Но когда спала с глаз пелена ярости, когда улеглось в успокоилось в душе, он усмехнулся: так понятно, ясно и видно стало ему все, словно давно и хорошо знал тех, кто это письмо сочинил и разослал. Вот они кто: те, чьи корни все в прошлом… Ужасы революции, на всех углах вопите вы? Да полно! Это старый яд, ваш яд еще отравляет новую жизнь, это ваша жестокость и ваша неправда еще изливаются на нас! Свобода, твердите вы, нас обвиняя в насилии над ней? Для вас у нас нет и не будет свободы, ибо ваша свобода пожирает хлеб трудящегося люда… Хлеб, говорите вы, нас обвиняя в разрухе и голоде и суля накормить пролетариев? Мы отвергаем ваш хлеб, ибо он не только не принесет свободы, но, напротив, еще алчней, чем прежде, поглотит человека, еще сильней согнет его и погрузит в безысходное рабство! Равноправие, говорите вы, стеная под ярмом диктатуры и ненавидя ее? Не будет для вас равноправия, ибо все вы мечтаете убить революцию! Постой, вдруг с изумлением сказал он себе, да ведь они же боятся! Они нас боятся! Была бы у них действительная сила, стали бы они убеждать нас таким вот образом, с помощью бумаги, пишущей машинки и слова! Пулемет явился бы у них тогда главным доводом… Может, и боятся, а может, и минуты ждут, отрезвляюще подумалось вслед за тем. Им, может, Асхабад знак подать должен… И уже почти несомненной представлялась ему связь этого письма с тем, что полыхнуло и, не дай бог, снова запылает в Асха-баде, если Фролов не угомонит белую гвардию, не придавит ей голову.

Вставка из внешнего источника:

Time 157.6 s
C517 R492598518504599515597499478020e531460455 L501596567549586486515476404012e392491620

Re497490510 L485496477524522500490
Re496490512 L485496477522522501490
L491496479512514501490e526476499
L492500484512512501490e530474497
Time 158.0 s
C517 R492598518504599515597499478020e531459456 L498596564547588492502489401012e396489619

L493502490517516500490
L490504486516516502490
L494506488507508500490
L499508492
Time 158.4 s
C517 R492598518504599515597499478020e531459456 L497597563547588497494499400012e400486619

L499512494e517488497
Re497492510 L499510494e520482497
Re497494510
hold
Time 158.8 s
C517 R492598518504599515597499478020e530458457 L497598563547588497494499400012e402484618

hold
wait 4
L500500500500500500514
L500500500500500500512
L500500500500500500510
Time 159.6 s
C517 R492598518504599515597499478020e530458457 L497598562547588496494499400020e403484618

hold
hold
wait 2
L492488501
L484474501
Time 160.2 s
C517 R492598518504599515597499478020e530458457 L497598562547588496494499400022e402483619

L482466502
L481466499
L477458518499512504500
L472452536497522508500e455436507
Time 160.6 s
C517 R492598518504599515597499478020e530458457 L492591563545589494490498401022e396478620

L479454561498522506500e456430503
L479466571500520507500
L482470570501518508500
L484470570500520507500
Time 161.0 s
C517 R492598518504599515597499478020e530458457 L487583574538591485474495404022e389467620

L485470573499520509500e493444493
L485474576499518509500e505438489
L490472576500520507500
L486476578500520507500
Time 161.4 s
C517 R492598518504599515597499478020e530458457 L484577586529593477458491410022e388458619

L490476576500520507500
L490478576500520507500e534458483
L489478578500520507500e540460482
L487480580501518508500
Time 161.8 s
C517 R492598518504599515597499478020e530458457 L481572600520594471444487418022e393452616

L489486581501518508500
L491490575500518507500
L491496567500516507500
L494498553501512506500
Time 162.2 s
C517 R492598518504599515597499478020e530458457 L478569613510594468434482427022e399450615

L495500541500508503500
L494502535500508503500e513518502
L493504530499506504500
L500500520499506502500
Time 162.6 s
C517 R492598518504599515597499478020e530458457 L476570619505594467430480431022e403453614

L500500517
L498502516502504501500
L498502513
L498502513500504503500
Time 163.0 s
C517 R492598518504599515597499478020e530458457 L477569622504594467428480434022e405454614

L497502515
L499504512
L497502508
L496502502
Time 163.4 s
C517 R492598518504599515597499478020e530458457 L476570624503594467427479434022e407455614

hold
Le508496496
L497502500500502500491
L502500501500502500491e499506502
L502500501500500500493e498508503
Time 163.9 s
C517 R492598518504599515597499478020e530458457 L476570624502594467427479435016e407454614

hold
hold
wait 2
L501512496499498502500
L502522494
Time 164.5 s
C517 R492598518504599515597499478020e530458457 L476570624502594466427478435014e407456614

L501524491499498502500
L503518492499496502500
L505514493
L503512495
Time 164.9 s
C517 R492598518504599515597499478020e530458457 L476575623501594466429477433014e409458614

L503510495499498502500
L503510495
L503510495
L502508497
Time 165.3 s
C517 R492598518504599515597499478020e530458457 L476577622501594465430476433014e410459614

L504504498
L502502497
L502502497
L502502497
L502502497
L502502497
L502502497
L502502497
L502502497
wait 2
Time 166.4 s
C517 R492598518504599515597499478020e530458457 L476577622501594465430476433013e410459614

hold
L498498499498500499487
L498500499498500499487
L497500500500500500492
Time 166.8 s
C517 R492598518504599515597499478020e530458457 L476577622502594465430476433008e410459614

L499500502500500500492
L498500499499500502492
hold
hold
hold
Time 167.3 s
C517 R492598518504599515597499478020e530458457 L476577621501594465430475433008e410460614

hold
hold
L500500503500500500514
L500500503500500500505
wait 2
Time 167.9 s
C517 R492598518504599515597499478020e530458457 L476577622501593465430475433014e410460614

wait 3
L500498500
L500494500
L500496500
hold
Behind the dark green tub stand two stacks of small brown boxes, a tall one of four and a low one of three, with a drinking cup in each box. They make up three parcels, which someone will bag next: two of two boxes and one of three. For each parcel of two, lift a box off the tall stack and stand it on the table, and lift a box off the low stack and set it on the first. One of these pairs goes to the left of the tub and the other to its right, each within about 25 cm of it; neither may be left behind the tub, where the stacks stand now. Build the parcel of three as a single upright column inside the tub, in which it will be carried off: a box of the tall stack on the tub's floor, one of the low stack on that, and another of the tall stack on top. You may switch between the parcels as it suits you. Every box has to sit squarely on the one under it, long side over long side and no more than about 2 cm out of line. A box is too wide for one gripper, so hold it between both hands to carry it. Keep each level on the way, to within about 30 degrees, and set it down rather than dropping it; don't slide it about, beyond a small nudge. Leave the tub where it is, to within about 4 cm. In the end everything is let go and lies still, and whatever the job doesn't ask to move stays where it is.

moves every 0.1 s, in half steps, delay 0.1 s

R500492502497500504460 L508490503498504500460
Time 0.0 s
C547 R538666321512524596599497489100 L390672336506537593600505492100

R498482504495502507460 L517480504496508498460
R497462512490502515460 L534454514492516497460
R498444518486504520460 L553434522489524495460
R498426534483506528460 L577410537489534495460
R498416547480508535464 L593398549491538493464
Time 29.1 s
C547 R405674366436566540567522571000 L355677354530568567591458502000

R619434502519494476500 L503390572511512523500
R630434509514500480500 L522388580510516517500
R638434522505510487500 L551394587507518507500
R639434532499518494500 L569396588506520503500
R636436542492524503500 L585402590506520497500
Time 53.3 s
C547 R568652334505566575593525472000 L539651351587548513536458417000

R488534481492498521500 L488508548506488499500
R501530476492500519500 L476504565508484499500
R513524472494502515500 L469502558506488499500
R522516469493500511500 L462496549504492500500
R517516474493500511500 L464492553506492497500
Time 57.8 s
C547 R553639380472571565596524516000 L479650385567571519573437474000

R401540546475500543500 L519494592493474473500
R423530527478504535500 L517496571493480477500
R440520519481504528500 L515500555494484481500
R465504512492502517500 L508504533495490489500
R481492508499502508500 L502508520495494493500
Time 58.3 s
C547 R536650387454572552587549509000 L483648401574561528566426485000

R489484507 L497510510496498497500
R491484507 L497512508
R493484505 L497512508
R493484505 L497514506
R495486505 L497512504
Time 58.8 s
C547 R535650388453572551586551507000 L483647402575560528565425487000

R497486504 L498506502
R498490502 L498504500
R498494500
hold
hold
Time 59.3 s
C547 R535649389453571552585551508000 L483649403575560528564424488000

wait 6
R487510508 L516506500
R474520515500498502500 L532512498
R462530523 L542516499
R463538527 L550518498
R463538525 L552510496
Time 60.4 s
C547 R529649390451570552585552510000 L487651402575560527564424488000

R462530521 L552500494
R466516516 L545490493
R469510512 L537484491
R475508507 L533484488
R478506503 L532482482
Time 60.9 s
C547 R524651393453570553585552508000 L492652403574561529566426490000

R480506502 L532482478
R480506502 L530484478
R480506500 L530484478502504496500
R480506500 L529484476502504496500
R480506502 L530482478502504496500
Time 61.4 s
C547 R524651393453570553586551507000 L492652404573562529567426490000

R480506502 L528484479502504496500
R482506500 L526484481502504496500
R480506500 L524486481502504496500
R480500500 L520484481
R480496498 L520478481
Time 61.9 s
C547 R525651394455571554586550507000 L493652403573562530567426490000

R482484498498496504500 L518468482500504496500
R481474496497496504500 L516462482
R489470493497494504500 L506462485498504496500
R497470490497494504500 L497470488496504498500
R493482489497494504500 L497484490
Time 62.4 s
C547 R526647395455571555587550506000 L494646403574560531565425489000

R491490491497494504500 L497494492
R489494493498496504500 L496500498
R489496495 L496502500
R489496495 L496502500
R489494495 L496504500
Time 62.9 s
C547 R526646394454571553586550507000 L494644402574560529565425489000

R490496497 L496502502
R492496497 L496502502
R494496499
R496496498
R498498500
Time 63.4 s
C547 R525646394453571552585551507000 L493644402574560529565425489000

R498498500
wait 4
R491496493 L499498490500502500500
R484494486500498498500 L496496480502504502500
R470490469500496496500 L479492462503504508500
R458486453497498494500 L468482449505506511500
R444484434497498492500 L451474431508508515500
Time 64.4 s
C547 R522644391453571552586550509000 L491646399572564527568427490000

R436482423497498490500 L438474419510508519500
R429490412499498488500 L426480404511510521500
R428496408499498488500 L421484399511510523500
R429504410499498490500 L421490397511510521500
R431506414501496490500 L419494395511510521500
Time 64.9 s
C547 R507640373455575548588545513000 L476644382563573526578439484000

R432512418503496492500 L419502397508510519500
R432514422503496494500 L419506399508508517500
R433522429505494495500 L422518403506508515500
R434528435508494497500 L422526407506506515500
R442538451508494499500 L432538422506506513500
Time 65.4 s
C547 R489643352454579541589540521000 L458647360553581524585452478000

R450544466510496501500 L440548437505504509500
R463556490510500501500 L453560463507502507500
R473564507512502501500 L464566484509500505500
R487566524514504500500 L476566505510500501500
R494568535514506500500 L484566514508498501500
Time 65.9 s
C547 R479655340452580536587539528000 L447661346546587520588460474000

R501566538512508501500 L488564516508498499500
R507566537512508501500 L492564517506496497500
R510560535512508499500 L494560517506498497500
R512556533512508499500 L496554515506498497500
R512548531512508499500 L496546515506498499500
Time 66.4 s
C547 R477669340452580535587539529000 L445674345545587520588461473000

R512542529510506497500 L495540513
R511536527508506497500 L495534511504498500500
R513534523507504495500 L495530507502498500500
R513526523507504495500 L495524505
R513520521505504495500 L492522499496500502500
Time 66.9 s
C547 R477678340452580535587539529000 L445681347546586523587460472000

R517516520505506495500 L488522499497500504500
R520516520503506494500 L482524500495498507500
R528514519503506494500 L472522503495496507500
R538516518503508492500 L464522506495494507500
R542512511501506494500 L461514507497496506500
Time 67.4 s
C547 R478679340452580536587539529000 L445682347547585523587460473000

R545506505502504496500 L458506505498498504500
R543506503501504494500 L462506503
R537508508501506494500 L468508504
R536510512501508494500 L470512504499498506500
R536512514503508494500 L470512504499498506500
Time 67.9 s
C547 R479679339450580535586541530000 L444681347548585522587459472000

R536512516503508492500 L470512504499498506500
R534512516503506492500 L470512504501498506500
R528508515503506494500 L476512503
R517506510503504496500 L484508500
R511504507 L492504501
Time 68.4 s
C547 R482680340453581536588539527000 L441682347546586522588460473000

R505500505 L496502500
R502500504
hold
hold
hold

Теперь от него, Андрея Фролова, с его отрядом всего-то в полсотни человек, зависело чуть не всецело — грянет ли там, в Асхабаде, во всю силу, располосует ли, будто сабельным ударом, усталую республику новый фронт либо, напротив, в мирные берега окончательно войдет жизнь. «Мука аспидная быть здесь, в незнании… лучше бы самому туда», — так думал Полторацкий, выходя на едва оживающую после дневного зноя улицу.